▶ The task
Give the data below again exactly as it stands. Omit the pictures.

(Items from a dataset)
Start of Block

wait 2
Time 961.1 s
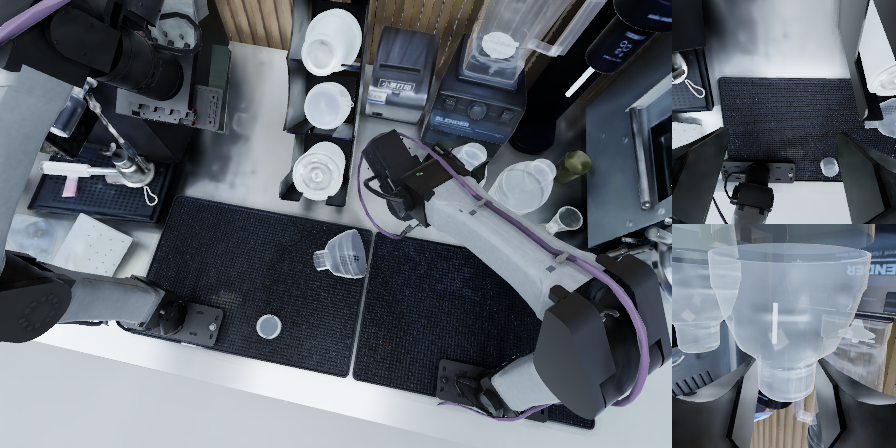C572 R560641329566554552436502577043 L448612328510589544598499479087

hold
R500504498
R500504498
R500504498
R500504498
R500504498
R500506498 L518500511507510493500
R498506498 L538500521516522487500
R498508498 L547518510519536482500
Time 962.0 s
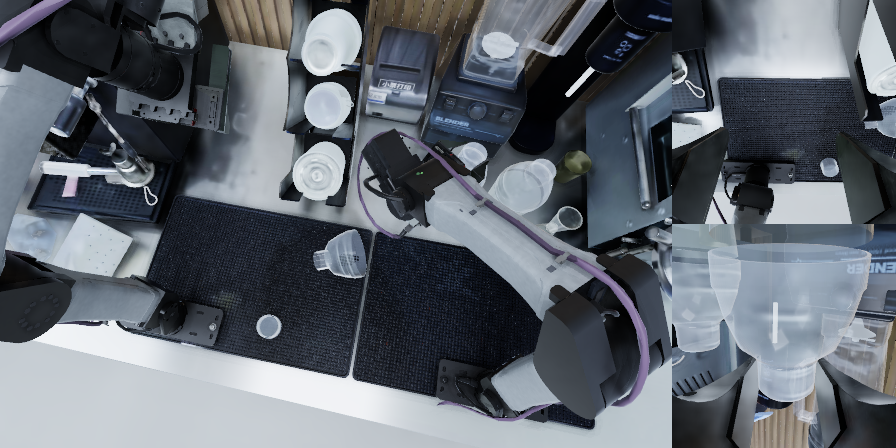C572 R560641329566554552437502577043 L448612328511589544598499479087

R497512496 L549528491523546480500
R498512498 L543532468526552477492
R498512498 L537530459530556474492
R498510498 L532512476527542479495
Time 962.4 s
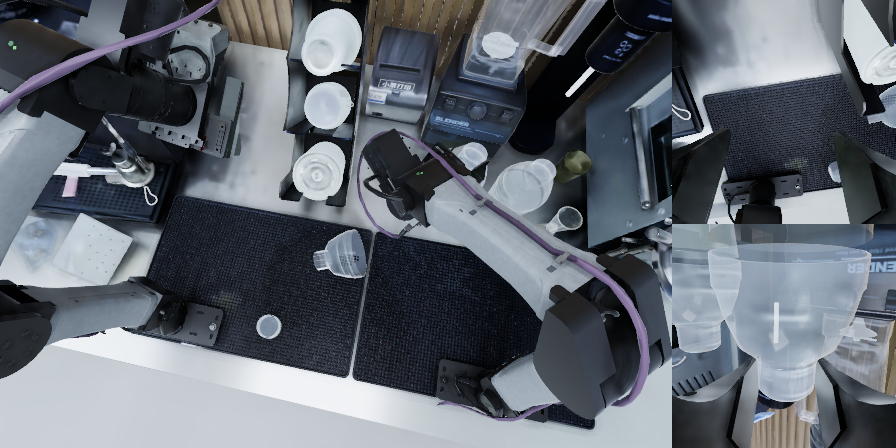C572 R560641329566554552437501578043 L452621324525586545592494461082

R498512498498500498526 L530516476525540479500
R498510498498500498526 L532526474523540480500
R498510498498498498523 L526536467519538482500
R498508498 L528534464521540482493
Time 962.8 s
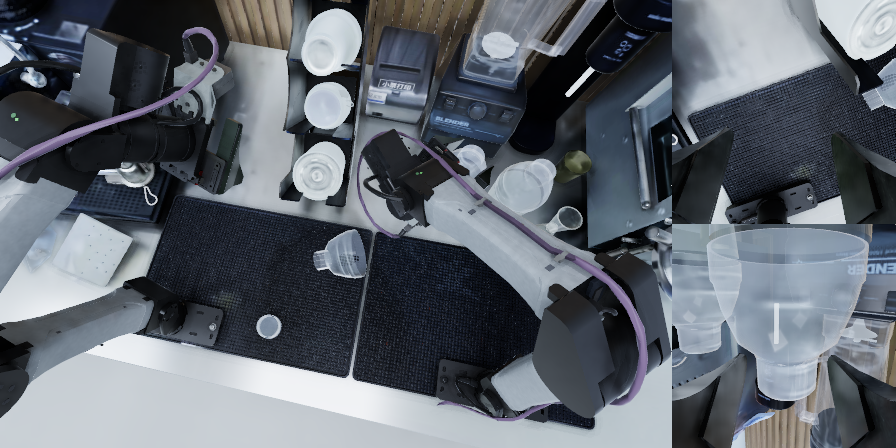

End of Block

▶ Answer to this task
wait 2
Time 961.1 s
C572 R560641329566554552436502577043 L448612328510589544598499479087

hold
R500504498
R500504498
R500504498
R500504498
R500504498
R500506498 L518500511507510493500
R498506498 L538500521516522487500
R498508498 L547518510519536482500
Time 962.0 s
C572 R560641329566554552437502577043 L448612328511589544598499479087

R497512496 L549528491523546480500
R498512498 L543532468526552477492
R498512498 L537530459530556474492
R498510498 L532512476527542479495
Time 962.4 s
C572 R560641329566554552437501578043 L452621324525586545592494461082

R498512498498500498526 L530516476525540479500
R498510498498500498526 L532526474523540480500
R498510498498498498523 L526536467519538482500
R498508498 L528534464521540482493
Time 962.8 s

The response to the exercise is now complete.